Położone już na zagłębiowskim brzegu Brynicy Bobrowniki to wspaniała panorama i liczne schrony – zabytki fortyfikacji.
Bobrowniki nieprzypadkowo zwróciły uwagę służb inżynieryjnych Wojska Polskiego, gdy projektowano fortyfikacje broniące Górnego Śląska. Wyniosłe wzgórze dominujące nad zakolem Brynicy naprzeciwko Piekar Śląskich cechowały naturalne walory obronne. Dochodziła też możliwość prowadzenia dalekiej obserwacji (piękna panorama na Śląsk i Zagłębie) – a więc i ognia artylerii. Obecnie przez środek tego wzgórza przebiega wykop, którym wiedzie ruchliwa autostrada A1. Prowadzi dosłownie po miejscu, gdzie kiedyś stał jeden z bojowych schronów. Ocalał na szczęście inny, dobrze dziś widoczny na wysokiej skarpie. To bardzo charakterystyczny punkt krajobrazu. Jest doskonale widoczny z dołu i ujrzeć go może każdy, kto przejeżdża tą trasą. Tak wygląda z bliska:
W Bobrownikach znajdują się dwa potężne tradytory.

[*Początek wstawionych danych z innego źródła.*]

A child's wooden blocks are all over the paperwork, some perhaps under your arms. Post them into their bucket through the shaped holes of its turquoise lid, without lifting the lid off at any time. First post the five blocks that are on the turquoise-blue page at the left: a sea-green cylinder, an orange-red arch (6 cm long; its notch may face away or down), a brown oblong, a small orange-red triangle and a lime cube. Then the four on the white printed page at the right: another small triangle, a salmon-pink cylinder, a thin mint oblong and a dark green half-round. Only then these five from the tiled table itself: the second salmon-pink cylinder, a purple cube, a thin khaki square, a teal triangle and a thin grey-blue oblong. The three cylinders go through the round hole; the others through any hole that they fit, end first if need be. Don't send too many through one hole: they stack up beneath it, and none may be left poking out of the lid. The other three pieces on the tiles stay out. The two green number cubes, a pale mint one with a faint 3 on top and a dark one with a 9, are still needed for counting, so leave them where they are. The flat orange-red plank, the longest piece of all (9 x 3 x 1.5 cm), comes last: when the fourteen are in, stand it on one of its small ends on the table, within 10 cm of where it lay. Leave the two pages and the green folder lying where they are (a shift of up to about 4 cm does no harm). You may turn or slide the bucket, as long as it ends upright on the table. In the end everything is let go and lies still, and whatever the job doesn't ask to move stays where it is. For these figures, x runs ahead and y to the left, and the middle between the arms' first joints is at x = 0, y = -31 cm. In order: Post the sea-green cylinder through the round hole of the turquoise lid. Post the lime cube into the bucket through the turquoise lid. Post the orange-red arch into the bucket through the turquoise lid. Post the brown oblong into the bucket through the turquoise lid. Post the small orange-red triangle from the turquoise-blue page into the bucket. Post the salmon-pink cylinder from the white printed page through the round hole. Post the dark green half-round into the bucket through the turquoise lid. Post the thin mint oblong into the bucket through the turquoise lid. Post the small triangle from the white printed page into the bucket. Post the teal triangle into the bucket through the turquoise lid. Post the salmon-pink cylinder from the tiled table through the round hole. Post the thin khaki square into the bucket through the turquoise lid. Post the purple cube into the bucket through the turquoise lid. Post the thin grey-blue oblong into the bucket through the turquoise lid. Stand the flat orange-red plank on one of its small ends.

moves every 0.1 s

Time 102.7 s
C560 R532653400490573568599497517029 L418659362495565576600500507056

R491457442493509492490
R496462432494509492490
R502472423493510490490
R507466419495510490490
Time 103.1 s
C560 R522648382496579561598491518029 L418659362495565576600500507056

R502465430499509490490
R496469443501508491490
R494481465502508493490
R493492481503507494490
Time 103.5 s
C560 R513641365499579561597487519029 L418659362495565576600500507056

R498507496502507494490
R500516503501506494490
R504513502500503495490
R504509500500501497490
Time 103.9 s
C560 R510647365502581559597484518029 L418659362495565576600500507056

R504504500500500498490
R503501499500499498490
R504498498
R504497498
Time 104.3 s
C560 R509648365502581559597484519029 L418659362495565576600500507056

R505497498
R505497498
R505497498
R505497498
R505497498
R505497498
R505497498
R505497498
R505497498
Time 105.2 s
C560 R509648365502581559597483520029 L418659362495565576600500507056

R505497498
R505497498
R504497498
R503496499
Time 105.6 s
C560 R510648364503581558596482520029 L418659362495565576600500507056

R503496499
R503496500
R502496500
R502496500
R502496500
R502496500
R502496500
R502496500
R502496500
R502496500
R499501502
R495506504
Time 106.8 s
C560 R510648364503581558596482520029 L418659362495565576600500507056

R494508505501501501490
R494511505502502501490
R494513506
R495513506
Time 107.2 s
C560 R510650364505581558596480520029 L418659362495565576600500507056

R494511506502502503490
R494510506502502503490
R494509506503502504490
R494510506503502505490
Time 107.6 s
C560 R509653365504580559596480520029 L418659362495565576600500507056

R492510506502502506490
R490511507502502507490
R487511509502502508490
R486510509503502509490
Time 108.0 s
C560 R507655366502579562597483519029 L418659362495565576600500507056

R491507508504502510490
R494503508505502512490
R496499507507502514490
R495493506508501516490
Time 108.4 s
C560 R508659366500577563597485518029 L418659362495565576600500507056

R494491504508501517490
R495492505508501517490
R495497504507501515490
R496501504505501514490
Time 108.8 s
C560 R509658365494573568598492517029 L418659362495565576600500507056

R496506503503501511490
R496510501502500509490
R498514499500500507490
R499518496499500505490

Armaty tego tutaj – południowego – we wrześniu 1939 ostrzeliwały Bytom:
Z tradytora południowego roztacza się rozległa panorama od Bytomia aż po Będzin, a przy odpowiedniej pogodzie można zobaczyć nawet góry:
Podobny widok miał przed sobą obserwator artylerii w tej kopule pancernej:
A takie możliwości ostrzału posiadały polskie baterie z Bobrownik (szkic z niemieckiej analizy fortyfikacji IIRP sporządzonej po ich zajęciu):
Skutki ostrzału Bytomia przez działa polskich tradytorów m.in. z Bobrownik (niezbyt celnego, bo mimo iż był wymierzony w obiekty wojskowe, to ucierpiały też cywilne zabudowania) utrwaliła niemiecka kronika filmowa:
Film miał charakter propagandowy. Świadczy o tym m.in. fakt, że pokazano na nim niewybuchy „polskich” pocisków – tyle że znacznie większego kalibru, aniżeli jakiekolwiek działa w polskich schronach:
Koniecznie odwiedźmy też Namiarki w samym łuku Brynicy. Przywita nas tam odnowiony schron bojowy:
A i ten oto restauruje właśnie stowarzyszenie „Pro Fortalicium”:
Wejścia do schronów często są zasypane – jak do tego tutaj, nieopodal sklepu:
Jeszcze sugestywniej wygląda schron położony kilkaset metrów od poprzedniego:
Nic dziwnego, że zrodziły się legendy o podziemnych połączeniach tych obiektów. Ale WP nie stać było na takie luksusy.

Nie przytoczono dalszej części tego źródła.